Corazones ineficientes
La insuficiencia cardiaca es una enfermedad en la que el corazón se encuentra debilitado y no late con suficiente fuerza como para satisfacer las necesidades metabólicas del organismo. Una enfermedad que, además de suponer la primera causa de hospitalización en personas mayores de 65 años, se asocia a una elevada tasa de mortalidad, muy superior a la que presentan, por ejemplo, muchos tipos de cáncer. De hecho, y según las estimaciones de los Centros para el Control y la Prevención de las Enfermedades de Estados Unidos (CDC), la mitad de los casi 5,7 millones de estadounidenses con insuficiencia cardiaca fallecerán a lo largo de los próximos cinco años a consecuencia de la enfermedad. Y es que aún no existe una cura, por lo que la adopción de hábitos de vida saludable para prevenir su aparición cobra una importancia capital. ¿Sería el caso, por ejemplo, de seguir una dieta hiperproteica? Pues parece que no.

En el estudio, los autores siguieron durante un promedio de 22 años la evolución de 2.441 varones que, con edades comprendidas entre los 42 y los 60 años y sin ningún tipo de enfermedad cardiovascular, habían respondido a distintos cuestionarios sobre sus hábitos alimenticios. Y lo que hicieron fue dividir a los participantes en cuatro grupos en función de su ingesta diaria de proteínas.

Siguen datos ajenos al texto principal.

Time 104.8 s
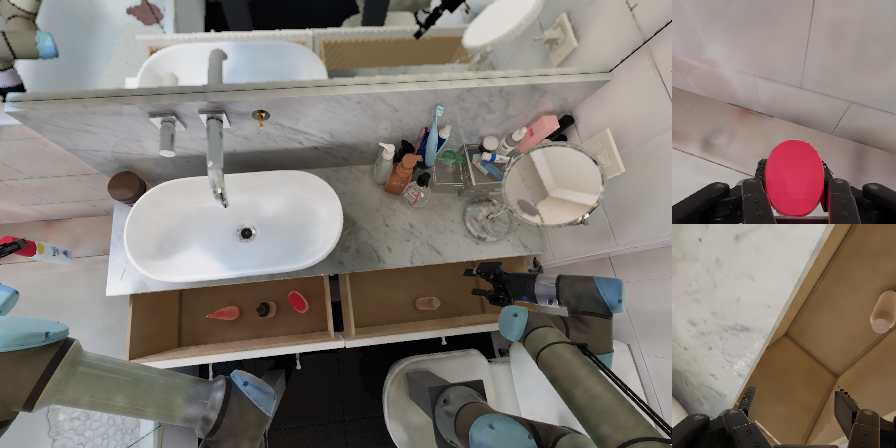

Las únicas proteínas que no se asociaron con un mayor riesgo de insuficiencia cardiaca fueron las procedentes del pescado y de los huevos

Concluidas las más de dos décadas de seguimiento se diagnosticaron un total de 334 casos de insuficiencia cardiaca. Y de acuerdo con los resultados, el consumo de proteínas tuvo mucho que ver. No en vano, y comparados frente los participantes con menor ingesta, aquellos que consumieron más proteínas –con independencia de su procedencia– tuvieron un riesgo un 33% superior de padecer insuficiencia cardiaca.

Llegados a este punto, ¿todas las proteínas son iguales en lo que respecta a la insuficiencia cardiaca? O dicho de otro modo, ¿la fuente de las proteínas influye en la probabilidad de sufrir esta enfermedad? Pues sí, y mucho. Concretamente, las personas con mayor consumo de proteínas animales tuvieron, frente a las de menor ingesta, un riesgo hasta un 43% mayor. Un aspecto muy a tener en cuenta dado que el 70% de las proteínas consumidas por los participantes a lo largo de los 22 años tenían un origen animal. Pero aún hay más. El riesgo de insuficiencia cardiaca, un 17% mayor en los participantes que consumieron más proteínas de origen vegetal, resultó hasta un 49% superior en caso de que estas proteínas provinieran de los lácteos.

Pero, ¿no hay ninguna proteína ‘buena’? Pues sí. Como apuntan los autores, «únicamente las proteínas procedentes del pescado y de los huevos no se asociaron con un riesgo de insuficiencia cardiaca».

Hacen falta más estudios
En definitiva, abusar de las proteínas puede ser beneficioso para nuestro volumen corporal pero puede resultar letal para nuestros corazones. Por lo menos en el caso de los varones que ya han alcanzado la mediana edad. Entonces, ¿la restricción de la ingesta de proteínas podría tener un efecto protector frente a la insuficiencia cardiaca? Pues la verdad es que aún no se sabe.

Como concluye Heli E.K. Virtanen, co-autora de la investigación, «dado que el nuestro es uno de los primeros estudios en los que se ha evaluado la asociación entre la ingesta diaria de proteínas y el riesgo de insuficiencia cardiaca, necesitamos más investigaciones para analizar si la moderación en el consumo de proteínas puede ser beneficiosa en la prevención de la insuficiencia cardiaca».